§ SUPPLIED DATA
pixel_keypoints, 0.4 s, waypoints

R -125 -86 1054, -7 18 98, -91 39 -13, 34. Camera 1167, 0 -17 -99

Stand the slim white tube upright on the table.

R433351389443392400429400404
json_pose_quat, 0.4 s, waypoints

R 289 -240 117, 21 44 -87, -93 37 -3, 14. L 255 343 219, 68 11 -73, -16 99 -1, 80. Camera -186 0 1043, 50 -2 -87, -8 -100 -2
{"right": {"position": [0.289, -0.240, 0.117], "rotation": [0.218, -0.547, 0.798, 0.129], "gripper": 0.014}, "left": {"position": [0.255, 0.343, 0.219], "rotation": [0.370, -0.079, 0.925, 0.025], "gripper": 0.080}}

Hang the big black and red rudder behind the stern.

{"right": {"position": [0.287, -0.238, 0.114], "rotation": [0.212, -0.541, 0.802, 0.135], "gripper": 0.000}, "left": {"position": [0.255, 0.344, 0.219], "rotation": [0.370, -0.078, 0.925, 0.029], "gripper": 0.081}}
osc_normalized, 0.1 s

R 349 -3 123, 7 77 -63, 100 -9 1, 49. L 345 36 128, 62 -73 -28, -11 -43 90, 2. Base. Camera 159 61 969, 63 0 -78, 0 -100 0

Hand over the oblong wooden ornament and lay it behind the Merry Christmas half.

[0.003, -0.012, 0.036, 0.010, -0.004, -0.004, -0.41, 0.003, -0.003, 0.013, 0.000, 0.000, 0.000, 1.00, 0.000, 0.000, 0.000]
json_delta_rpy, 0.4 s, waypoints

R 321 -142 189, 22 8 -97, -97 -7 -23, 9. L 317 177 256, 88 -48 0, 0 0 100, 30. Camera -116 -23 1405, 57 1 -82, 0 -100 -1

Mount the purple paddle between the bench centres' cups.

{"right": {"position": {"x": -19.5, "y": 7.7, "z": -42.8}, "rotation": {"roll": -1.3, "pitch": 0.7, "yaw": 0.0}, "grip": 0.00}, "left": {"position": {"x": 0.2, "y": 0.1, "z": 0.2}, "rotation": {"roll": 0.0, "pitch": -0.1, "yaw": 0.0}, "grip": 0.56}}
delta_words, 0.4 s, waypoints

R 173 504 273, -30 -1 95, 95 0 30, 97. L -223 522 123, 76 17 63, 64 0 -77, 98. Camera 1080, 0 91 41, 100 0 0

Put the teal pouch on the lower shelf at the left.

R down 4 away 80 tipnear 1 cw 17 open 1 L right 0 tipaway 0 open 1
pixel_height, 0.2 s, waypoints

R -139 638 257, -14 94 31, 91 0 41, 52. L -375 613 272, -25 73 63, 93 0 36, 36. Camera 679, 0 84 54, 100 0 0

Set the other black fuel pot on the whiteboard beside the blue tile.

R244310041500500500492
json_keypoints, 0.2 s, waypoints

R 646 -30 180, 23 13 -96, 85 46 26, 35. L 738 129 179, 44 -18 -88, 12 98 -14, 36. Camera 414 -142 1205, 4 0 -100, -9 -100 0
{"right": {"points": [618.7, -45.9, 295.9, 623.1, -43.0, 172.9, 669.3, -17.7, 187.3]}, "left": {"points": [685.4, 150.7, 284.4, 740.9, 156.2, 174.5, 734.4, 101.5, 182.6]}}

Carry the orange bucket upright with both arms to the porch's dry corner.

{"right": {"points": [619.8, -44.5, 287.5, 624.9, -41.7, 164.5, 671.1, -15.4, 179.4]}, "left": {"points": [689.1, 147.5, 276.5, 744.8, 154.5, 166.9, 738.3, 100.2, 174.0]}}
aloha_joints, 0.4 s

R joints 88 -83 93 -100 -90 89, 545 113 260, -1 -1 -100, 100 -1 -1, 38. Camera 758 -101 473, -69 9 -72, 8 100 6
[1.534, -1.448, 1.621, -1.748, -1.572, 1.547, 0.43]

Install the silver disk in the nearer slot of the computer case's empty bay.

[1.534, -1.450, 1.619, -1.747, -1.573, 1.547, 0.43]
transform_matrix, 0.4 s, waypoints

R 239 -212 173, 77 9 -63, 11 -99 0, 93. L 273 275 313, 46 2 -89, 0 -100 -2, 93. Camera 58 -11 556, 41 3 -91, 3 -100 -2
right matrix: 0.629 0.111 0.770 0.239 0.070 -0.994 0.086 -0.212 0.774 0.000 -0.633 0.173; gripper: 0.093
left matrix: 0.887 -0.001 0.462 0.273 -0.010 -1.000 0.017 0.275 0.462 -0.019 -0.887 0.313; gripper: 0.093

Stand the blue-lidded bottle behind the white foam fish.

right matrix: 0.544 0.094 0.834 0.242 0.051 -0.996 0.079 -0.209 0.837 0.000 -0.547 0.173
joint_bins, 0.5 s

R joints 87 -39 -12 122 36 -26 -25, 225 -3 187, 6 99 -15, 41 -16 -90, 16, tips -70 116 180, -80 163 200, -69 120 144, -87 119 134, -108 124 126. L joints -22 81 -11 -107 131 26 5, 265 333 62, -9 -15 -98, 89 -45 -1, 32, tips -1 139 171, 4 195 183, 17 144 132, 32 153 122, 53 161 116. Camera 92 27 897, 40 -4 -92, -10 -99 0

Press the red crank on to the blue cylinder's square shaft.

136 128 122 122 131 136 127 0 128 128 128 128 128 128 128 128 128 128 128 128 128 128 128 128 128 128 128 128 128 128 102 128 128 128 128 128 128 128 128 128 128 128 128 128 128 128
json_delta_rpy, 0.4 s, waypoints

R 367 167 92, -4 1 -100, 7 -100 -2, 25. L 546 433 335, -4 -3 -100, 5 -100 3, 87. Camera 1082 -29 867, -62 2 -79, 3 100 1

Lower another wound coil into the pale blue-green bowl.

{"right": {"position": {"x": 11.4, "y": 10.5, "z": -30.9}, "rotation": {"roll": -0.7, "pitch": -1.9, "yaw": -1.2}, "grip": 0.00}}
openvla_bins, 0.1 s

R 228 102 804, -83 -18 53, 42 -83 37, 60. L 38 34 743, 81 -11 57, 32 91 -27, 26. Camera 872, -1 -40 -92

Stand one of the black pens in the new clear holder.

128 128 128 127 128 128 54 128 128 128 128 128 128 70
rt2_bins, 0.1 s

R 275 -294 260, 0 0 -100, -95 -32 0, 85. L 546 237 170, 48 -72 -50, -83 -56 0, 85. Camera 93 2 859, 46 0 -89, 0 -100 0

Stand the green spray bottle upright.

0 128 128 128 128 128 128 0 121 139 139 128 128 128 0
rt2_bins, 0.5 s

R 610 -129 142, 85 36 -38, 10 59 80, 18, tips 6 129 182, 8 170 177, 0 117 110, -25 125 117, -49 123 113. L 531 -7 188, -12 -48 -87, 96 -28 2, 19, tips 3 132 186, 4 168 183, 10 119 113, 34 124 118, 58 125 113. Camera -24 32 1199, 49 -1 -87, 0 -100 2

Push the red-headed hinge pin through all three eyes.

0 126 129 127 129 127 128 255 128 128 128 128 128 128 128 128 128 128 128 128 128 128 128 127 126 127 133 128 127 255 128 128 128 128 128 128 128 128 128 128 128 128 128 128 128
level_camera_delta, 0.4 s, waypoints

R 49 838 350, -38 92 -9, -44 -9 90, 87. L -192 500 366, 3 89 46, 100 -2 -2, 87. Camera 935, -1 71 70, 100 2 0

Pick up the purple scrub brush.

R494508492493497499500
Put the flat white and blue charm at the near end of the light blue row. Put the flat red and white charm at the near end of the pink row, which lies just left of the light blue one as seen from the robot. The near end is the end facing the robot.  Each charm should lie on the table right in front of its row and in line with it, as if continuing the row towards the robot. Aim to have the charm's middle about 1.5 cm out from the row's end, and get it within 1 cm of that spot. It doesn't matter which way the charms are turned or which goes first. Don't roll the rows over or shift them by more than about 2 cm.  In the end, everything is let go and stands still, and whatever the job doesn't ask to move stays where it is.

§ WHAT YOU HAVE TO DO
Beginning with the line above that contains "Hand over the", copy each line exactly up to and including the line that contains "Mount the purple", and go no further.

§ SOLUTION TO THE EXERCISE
Hand over the oblong wooden ornament and lay it behind the Merry Christmas half.

[0.003, -0.012, 0.036, 0.010, -0.004, -0.004, -0.41, 0.003, -0.003, 0.013, 0.000, 0.000, 0.000, 1.00, 0.000, 0.000, 0.000]
json_delta_rpy, 0.4 s, waypoints

R 321 -142 189, 22 8 -97, -97 -7 -23, 9. L 317 177 256, 88 -48 0, 0 0 100, 30. Camera -116 -23 1405, 57 1 -82, 0 -100 -1

Mount the purple paddle between the bench centres' cups.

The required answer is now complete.